Gesamtleistung um 43 Prozent erhöht
Der HEAG-Konzern habe im abgelaufenen Geschäftsjahr Umsatzerlöse in Höhe von 3.212 Millionen Euro (Vorjahr: 2.235 Millionen Euro) erzielt. Zudem sei es dem Konzern gelungen, die Gesamtleistung um 43 Prozent von 2.260 Millionen Euro auf 3.240 Millionen Euro zu steigern. „Dieses Plus ist vor allem auf die Geschäftsfelder Energievertrieb und Energiehandel zurückzuführen, in denen höhere Preise zu einem deutlichen Umsatzanstieg geführt haben“, so die HEAG-Vorstände Professor Klaus-Michael Ahrend und Markus Hoschek. Während der Stromabsatz bei den an Endkunden gelieferten Mengen leicht zulegen konnte, sei bei Gas und Wärme ein deutlicher Mengenrückgang zu verzeichnen, so die Vorstände. Sie führen diese Entwicklung sowohl auf die milde Witterung im vierten Quartal als auch auf die Einsparmaßnahmen infolge der Importbeschränkungen für Erdgas zurück.
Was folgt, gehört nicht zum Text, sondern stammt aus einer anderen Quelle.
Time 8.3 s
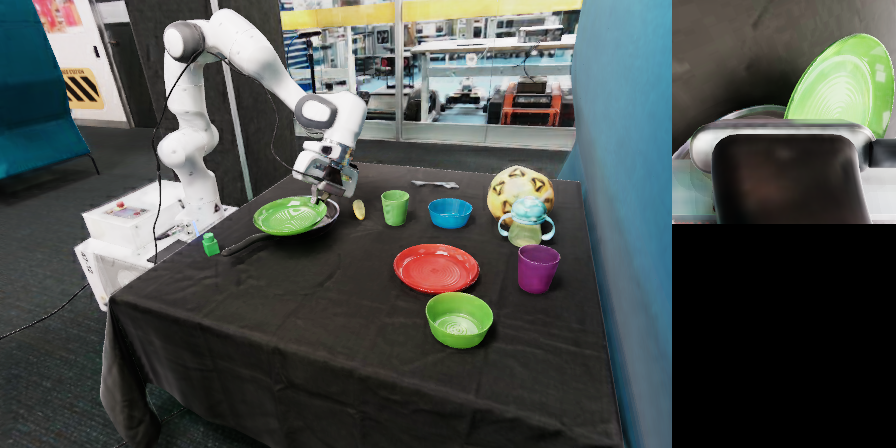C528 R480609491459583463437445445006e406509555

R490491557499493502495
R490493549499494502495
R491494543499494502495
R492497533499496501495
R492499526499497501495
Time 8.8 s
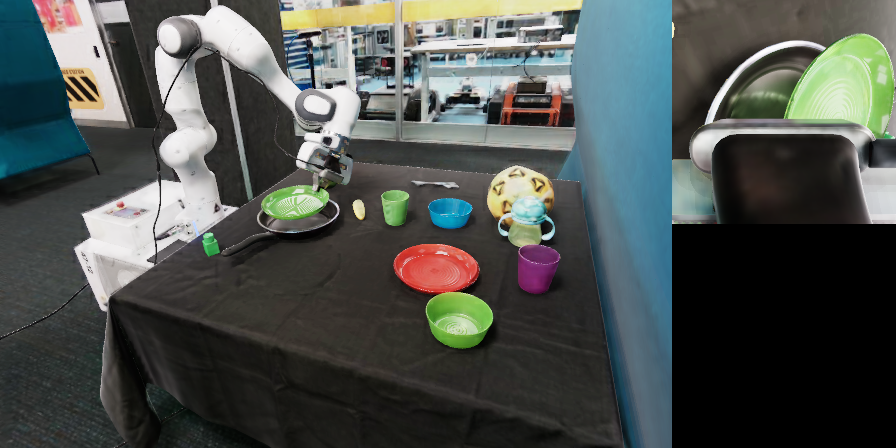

Starke ökonomische Situation
Nach Angaben der Stadt Darmstadt konnte der HEAG-Konzern aufgrund seiner guten wirtschaftlichen Lage seine Zahlungen an die Wissenschaftsstadt Darmstadt auf 20,5 Millionen Euro (Vorjahr: 19,1 Millionen Euro) erhöhen. Darin enthalten seien Konzessionsabgaben, Avalprovisionen sowie Grund-, Gewerbe- und Lohnsteuer. Die Ausschüttung der HEAG an die Stadt- und Kreis-Sparkasse Darmstadt habe mit 0,4 Millionen Euro auf Vorjahresniveau gelegen. Auch personell habe sich der HEAG-Konzern auf Wachstumskurs befunden. Waren im Vorjahr noch 3.168 Mitarbeiterinnen und Mitarbeiter für das Unternehmen tätig, so habe sich die Zahl der Beschäftigten im Jahr 2022 auf 3.239 erhöht. Die meisten davon – 2.135 Mitarbeiterinnen und Mitarbeiter (Vorjahr: 2.104) – seien dem ENTEGA-Teilkonzern zuzurechnen.
Geplante Aktivitäten für das Jahr 2023
Die HEAG will auch im kommenden Geschäftsjahr erste Ansprechpartnerin der Wissenschaftsstadt Darmstadt in allen Fragen des Beteiligungsmanagements bleiben. Inhaltlicher Schwerpunkt werde die Umsetzung der Stadtwirtschaftsstrategie 2025 sein. Beispiele hierfür seien die Veröffentlichung des dritten Nachhaltigkeitsberichts der Wissenschaftsstadt Darmstadt, die stärkere Marktdurchdringung der HEAG FairCup-Produkte und die Aufnahme neuer Start-ups in den HEAG-Gründerfonds. Darüber hinaus plane die HEAG, ihr Portfolio generell zu erweitern. Dies betreffe sowohl Dienstleistungen für kommunale Unternehmen als auch Angebote für Bürgerinnen und Bürger. So soll das Stadtwirtschaftsportal Darmstadt im Herzen – inklusive der dazugehörigen Nachbarschafts-App – weiterentwickelt und eine Wassersparfunktion integriert werden.
Stadtwerke Energie Jena-Pößneck: Gründung vor 35 Jahren
[23.04.2026] Die Stadtwerke Energie Jena-Pößneck bestehen seit 35 Jahren. Nach Angaben des Unternehmens entwickelte sich der kommunale Versorger seit der Gründung 1991 von einem kleinen Betrieb zu einem regionalen Anbieter für Strom, Gas und Fernwärme. Heute setzt das Unternehmen verstärkt auf Projekte zur Energiewende. mehr...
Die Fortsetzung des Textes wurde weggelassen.